Type G is mainly used in the United Kingdom, Ireland, Cyprus, Malta, Malaysia, Singapore and Hong Kong. (Click here for a complete list of all countries that use type G)
This 13 amp plug has three rectangular prongs that form an isosceles triangle. The central earth pin is 4 by 8 mm and 22.7 mm long. Line and neutral pins are 4 by 6.35 mm and 17.7 mm long, on centres spaced 22.2 mm apart. The centre-to-centre distance between the earth pin and the middle of the imaginary line connecting the two power pins is 22.2 mm. The 9-mm long insulated sleeves prevent accidental contact with a bare connector while the plug is partially inserted.
British Standard BS 1363 requires use of a three-wire grounded and fused plug for all connections to the power mains. Two-wire class II appliances are not earthed and often have a plastic grounding pin which only serves to open the shutters of the outlet. The lack of such an earth pin on a type C plug makes it impossible to connect it to a type G receptacle, although it can actually be forced into the socket by sticking a pointy (dry, non-metallic !) object into the centre hole of the power outlet, which opens up the two other holes. Just to be perfectly clear, this is not a piece of advice; it’s simply an observation!
In the UK, the power sockets in a house are connected by means of ring circuits, which are protected by 32 A circuit breakers. This type of wiring is rarely used outside the UK and requires the use of fused plugs. Small appliances, like mobile phone chargers, usually have a 3 A cartridge fuse inside the plug; heavy duty appliances, such as coffee makers, have a plug with a 13 amp cartridge fuse. Almost everywhere else in the world radial circuits are used. In this system each wall socket, or group of sockets, has a circuit breaker at the main switchboard, so there is no need for plugs to be fused. As a result, if you take some foreign appliance to the UK, you can use an adaptor, but technically it must incorporate the correct value fuse. Most would have a 13 amps one, too big for computers for example. Type G plugs and sockets started appearing in 1946 and the standard was first published in 1947. By the end of the 1950s, it had replaced the earlier type D outlets and plugs (BS 546) in new installations in the UK, and by the end of the 1960s, most earlier installations had been rewired to the new standard. Type G wall sockets almost always include switches for extra safety.

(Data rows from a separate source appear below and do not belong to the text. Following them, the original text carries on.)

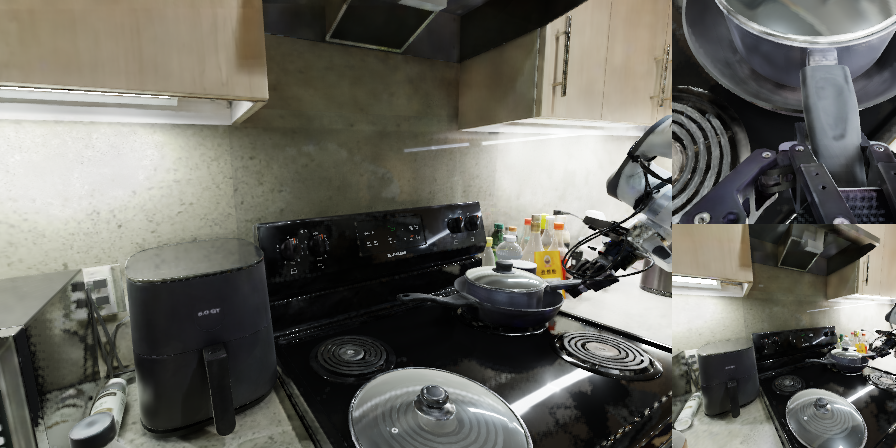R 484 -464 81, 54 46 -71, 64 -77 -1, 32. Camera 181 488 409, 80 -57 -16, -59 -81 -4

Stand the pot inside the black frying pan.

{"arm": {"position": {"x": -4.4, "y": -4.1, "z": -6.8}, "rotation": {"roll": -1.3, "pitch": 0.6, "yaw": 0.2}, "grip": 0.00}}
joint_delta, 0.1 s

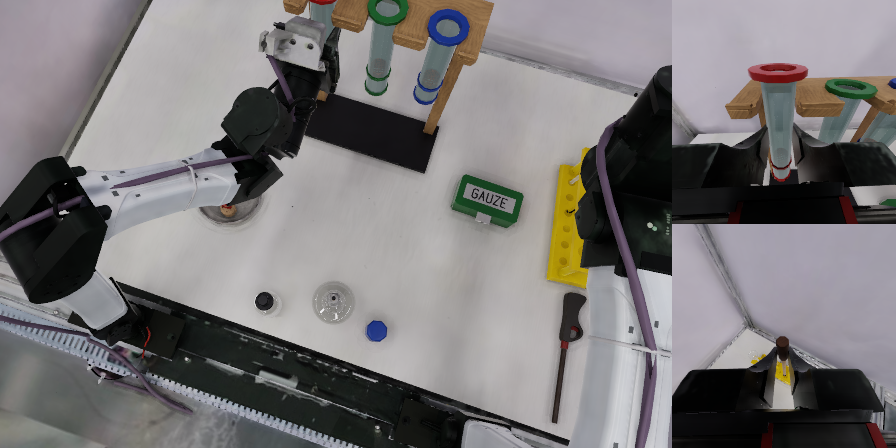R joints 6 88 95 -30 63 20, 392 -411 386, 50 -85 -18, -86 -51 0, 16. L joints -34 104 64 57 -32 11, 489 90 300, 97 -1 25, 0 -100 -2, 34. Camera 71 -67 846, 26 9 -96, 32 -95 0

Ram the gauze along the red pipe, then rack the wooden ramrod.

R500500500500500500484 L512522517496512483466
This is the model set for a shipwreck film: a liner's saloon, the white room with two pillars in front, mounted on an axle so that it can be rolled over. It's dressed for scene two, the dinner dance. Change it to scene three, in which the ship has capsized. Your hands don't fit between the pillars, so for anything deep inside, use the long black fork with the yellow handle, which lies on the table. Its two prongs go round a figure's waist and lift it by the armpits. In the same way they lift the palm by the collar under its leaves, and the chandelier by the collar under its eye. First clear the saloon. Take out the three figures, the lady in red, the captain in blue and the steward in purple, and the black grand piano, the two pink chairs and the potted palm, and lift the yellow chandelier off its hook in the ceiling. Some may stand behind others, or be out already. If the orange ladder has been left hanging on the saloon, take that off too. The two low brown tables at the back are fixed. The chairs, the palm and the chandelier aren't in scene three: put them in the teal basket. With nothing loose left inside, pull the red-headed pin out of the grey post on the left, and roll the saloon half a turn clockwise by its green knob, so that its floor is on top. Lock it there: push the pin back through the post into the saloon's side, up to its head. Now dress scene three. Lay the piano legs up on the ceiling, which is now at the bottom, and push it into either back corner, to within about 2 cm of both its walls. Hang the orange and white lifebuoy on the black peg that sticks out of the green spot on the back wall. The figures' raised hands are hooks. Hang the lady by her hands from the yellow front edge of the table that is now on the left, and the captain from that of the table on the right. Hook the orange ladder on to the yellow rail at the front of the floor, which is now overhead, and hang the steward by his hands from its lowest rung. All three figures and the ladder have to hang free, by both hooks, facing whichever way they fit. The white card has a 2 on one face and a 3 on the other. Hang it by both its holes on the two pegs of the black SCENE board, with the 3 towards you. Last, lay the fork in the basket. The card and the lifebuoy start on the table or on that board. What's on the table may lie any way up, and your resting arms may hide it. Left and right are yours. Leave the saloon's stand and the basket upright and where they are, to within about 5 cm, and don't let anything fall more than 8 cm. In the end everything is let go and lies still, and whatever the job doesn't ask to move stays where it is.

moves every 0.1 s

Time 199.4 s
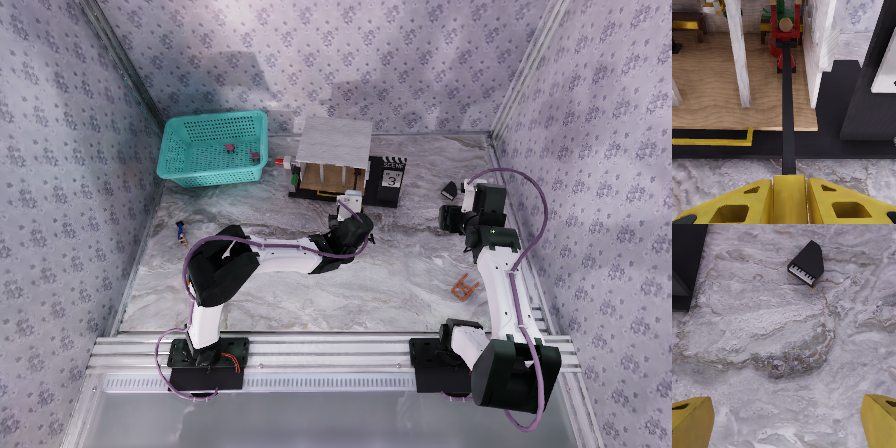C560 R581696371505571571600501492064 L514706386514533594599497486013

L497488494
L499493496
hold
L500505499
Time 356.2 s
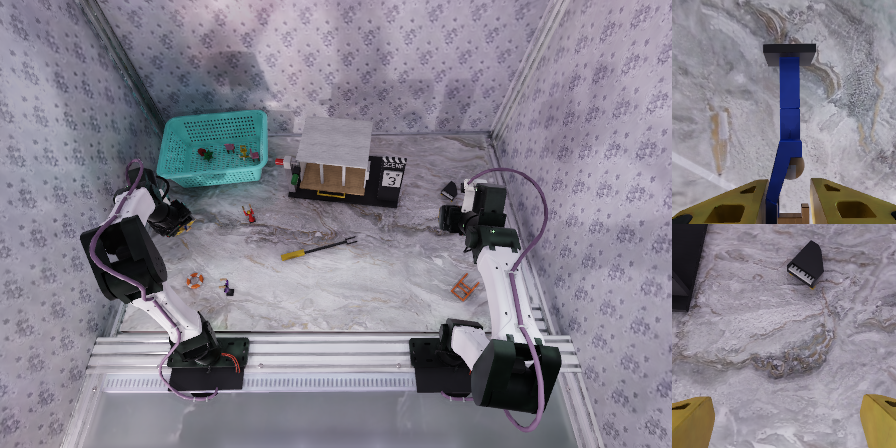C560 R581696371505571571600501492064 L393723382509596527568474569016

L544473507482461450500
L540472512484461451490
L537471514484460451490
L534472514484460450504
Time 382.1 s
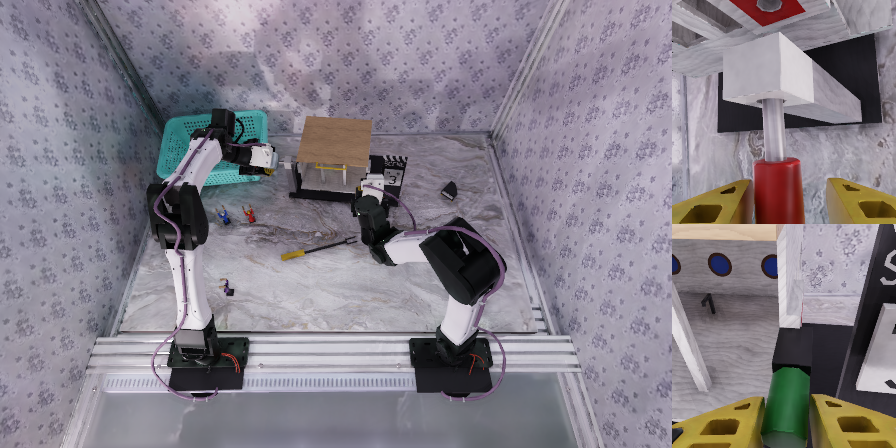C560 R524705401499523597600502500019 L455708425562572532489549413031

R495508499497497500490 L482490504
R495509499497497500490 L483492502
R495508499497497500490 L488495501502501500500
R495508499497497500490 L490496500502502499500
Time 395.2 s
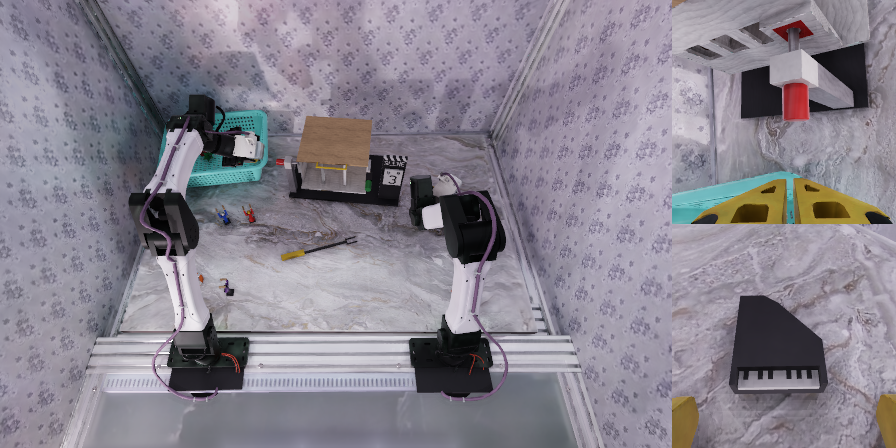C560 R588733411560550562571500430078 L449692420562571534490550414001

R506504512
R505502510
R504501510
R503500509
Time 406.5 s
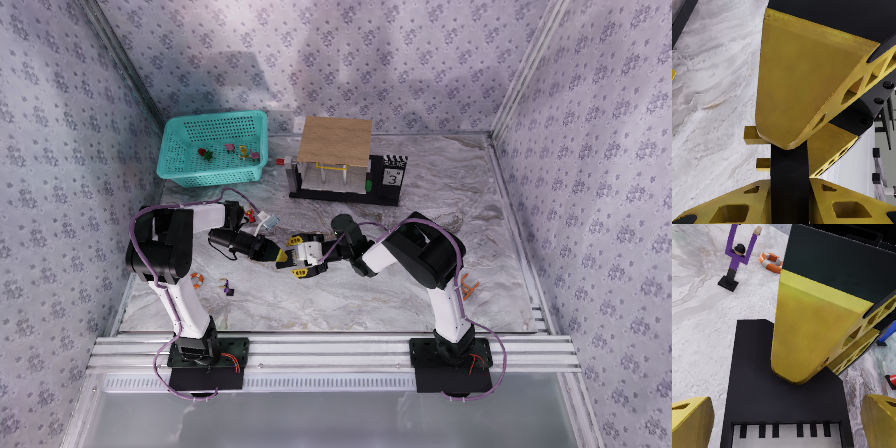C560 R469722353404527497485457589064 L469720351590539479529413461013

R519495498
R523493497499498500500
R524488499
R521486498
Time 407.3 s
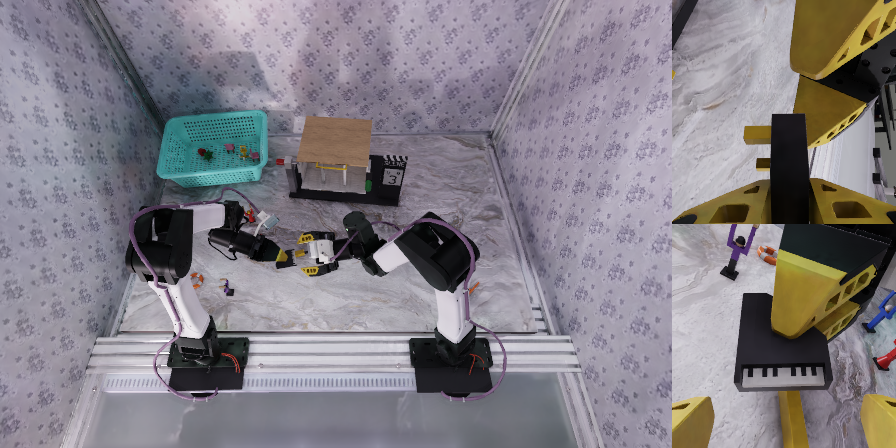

UK plugs are no doubt among the safest in the world, but also among the most hulking and cumbersome. That’s why people often make fun of them saying that a British plug is mostly bigger than the appliance it is connected to… Moreover, the bottom-heavy design of the plug makes it a perfect caltrop.
Type H is used exclusively in Israel and Palestine. (Click here for a complete list of all countries of the world with their respective plugs/sockets)
This earthed 16 amp plug is unique to Israel. It has three 4.5 mm round prongs, measuring 19 mm in length and forming a triangle. The centres of the line and neutral pins are spaced 19 mm apart. The centre-to-centre distance between the earth pin and the middle of the imaginary line connecting the two power pins is 9.5 mm.
Type H outlets also accept type C plugs. This was not the case before 1989, when the Israeli plug still had flat prongs. Power outlets made since 1989 accept both flat and round pin plugs. The original flat-bladed type H plugs have now become obsolete, but they can still occasionally be found. This plug is also used in the West Bank and all of the Gaza Strip.
Strictly speaking, type H sockets are incompatible with type E or type F plugs, because the diameter of the Israeli socket contacts is 0.3 mm smaller than the prongs of E/F plugs. However, if you push really hard, you can often force such plugs into an Israeli outlet. Bear in mind, though, that the appliance will not be earthed and that it is very hard to pull the plug back out!
Type H plugs are among the most dangerous ones in the world: the prongs are not insulated (i.e. the pin shanks do not have a black covering towards the plug body like type C, G, I, L or N plugs), which means that if a type H plug is pulled halfway out, its prongs are still connected to the socket! Little children run the risk of electrocuting themselves when pulling such a plug out and putting their fingers around it. Type H outlets are not recessed into the wall, so they do not provide any protection from touching the live pins either.